Reputation: 3146
I have a pipeline contains only a feature union that has three different sets of feature, including tfidf:
A_vec = AVectorizer()
B_vec = BVectorizer()
tfidf_vec = TfidfVectorizer(ngram_range=(1,2), analyzer='word', binary=False, stop_words=stopWords, min_df=0.01, use_idf=True)
all_features = FeatureUnion([('A_feature', A_vec), ('V_feature', B_vec), ('tfidf_feature', tfidf_vec)])
pipeline = Pipeline([('all_feature', all_features)])
I want to save this pipelined feature transformer for my test data (I am using LibSVM for classification), and this is what I have tried:
I have used joblib.dump to save this pipeline but it generated toooo many .npy files so I had to stop the writing process. It was a rather stupid attempt!
I have saved tfidf_vec.vocabulary_ and thus
tfidf_vec2 = TfidfVectorizer(ngram_range=(1,3), analyzer='word', binary=False, stop_words=stopWords, min_df=0.01, use_idf=True,vocabulary=pickle.load(open("../vocab.pkl", "rb"))
... ...
feat_test = pipeline2.transform(X_test)
It says "NotFittedError: idf vector is not fitted". I then used fit_transform rather than transform but it generates a feature vector that contains different values (comparing to the correct feature vector). Then I followed http://thiagomarzagao.com/2015/12/08/saving-TfidfVectorizer-without-pickles/ and still struggling to get it work.

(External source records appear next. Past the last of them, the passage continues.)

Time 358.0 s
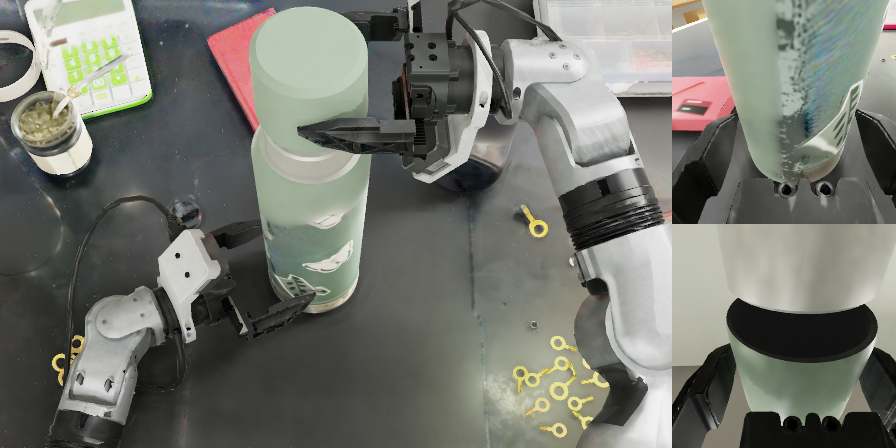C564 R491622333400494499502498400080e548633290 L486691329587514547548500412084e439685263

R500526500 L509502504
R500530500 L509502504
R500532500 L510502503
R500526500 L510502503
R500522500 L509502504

Is there a simpler way to achieve this? Thanks!
Upvotes: 5
Views: 4039
Reputation: 784
It is not clear what you want to achieve and what issues are you facing. From what I understand, you tried this
I have used joblib.dump to save this pipeline but it generated toooo many .npy files so I had to stop the writing process. It was a rather stupid attempt!
And as this was not satisfing you, you tried some other alternatives. Well, if you want to generate only one file you can just do this:
joblib.dump(pipeline, 'filename.pkl', compress = 1)
Also, I strongly recomed you to insert a Minimum Viable Example for the next time!
Upvotes: 1
Reputation: 597
I would use joblib.dump as you have it in the first option. How many *.npy files is it generating? What is wrong with having lots of *.npy files?
Upvotes: 0